Question :
I have the following query where I used a sub query since I can’t use aggregates in the where clause.
SSMS
suggested I use the HAVING
clause but then I would need to group by all the other columns (right?) which I did not want to have to do so I ended up using the sub query.
Is using the sub query the most efficient way or should I use the Having clause so I don’t have to read from the same table twice?
Is the difference negligible?
select *
from [DW_STAGE].[ETL].[Claims]
where pd_dt > (
select dateadd(m, - 12, cast(max(pd_dt) as date))
from [DW_STAGE].[ETL].[Claims]
)
Answer :
If your table’s clustered index has pd_dt
as the first column, this may be the most optimal query. You could simplify it by breaking it into two parts, like so:
DECLARE @dt date;
SELECT @dt=DATEADD(month, -12, CAST(MAX(pd_dt) AS date)) FROM DW_STAGE.ETL.Claims;
SELECT * FROM DW_STAGE.ETL.Claims WHERE pd_dt>@dt;
Things you could do to improve performance:
- Reduce the number of columns from
*
to those specific columns that you need. - Create a covering, non-clustered index for these columns, where the first column of the index is
pd_dt
orpd_dt DESC
.
I fail to see how using HAVING would let you avoid reading from the same table twice. The only way I can see HAVING could be used here is in combination with a self-join – more specifically, self-cross join. That already sounds… not very promising. And yes, you are right, you would need to put all the output columns (which in your case would be all DW_STAGE.ETL.Claims
columns) in the GROUP BY. It would probably look along the lines of this:
SELECT
t1.*
FROM
DW_STAGE.ETL.Claims AS t1
CROSS JOIN
DW_STAGE.ETL.Claims AS t2
GROUP BY
t1.column1,
t1.column2,
... /* and so on to include all t1 columns */
HAVING
t1.pd_st > DATEADD(MONTH, -12, CAST(max(pd_dt) AS date));
Obviously, the table is touched twice here – just as in your posted query, except this query is much uglier than yours.

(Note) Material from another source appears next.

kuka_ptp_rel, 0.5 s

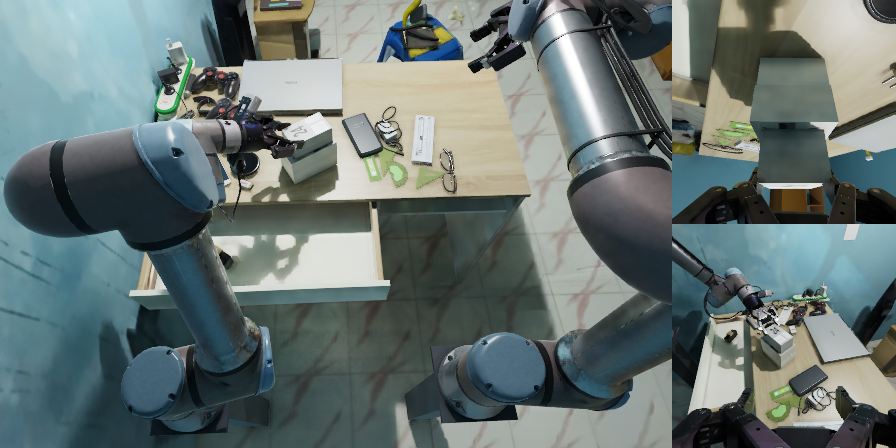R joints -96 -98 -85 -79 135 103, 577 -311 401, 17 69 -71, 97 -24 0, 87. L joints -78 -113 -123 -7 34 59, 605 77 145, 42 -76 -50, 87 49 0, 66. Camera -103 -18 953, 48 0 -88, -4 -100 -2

Nevertheless, it is possible to accomplish what you want without referencing the table twice. You can use window aggregation and a derived table for that:
SELECT
*
FROM
(
SELECT
*,
max_pd_dt = MAX(pd_dt) OVER ()
FROM
DW_STAGE.ETL.Claims
) AS s
WHERE
pd_dt > DATEADD(MONTH, -12, CAST(max_pd_dt AS date))
;
Or your can substitute a CTE for the derived table:
WITH cte AS
(
SELECT
*,
max_pd_dt = MAX(pd_dt) OVER ()
FROM
DW_STAGE.ETL.Claims
) AS s
SELECT
*
FROM
cte
WHERE
pd_dt > DATEADD(MONTH, -12, CAST(max_pd_dt AS date))
;
Note that the *
in the outer query includes the max_pd_dt
column returned by the nested SELECT. To exclude it from the output, you will have to explicitly specify only the DW_STAGE.ETL.Claims
columns. That would actually be a good time to heed Daniel Hutmacher’s advice to limit your output to just the columns you really need. (And I agree with his other suggestion of creating a covering index.)